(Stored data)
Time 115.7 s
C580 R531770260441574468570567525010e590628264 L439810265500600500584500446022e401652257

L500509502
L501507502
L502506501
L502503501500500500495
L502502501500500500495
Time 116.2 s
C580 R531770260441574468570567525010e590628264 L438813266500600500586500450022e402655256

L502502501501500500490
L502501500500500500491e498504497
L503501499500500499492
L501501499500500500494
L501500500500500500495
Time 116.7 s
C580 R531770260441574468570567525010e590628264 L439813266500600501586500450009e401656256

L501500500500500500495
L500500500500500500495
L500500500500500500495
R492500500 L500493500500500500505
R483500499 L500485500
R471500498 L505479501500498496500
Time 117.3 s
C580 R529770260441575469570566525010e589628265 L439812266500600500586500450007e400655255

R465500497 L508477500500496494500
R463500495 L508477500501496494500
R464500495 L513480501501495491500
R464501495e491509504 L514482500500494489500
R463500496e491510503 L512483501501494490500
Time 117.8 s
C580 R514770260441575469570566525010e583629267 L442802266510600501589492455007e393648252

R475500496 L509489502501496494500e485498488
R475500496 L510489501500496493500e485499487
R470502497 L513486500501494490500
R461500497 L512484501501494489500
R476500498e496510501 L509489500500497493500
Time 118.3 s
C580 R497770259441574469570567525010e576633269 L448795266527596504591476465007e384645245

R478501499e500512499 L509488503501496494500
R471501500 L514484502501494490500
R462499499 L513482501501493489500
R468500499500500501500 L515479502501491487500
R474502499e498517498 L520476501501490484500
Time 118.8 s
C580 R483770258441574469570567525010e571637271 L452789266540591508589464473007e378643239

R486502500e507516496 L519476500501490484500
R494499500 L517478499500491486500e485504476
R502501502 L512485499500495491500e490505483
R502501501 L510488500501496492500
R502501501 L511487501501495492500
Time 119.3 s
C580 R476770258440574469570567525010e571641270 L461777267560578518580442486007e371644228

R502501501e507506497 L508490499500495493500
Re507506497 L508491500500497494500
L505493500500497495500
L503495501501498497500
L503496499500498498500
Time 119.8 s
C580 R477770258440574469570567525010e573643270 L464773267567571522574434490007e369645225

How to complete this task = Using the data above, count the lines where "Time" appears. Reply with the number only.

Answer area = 9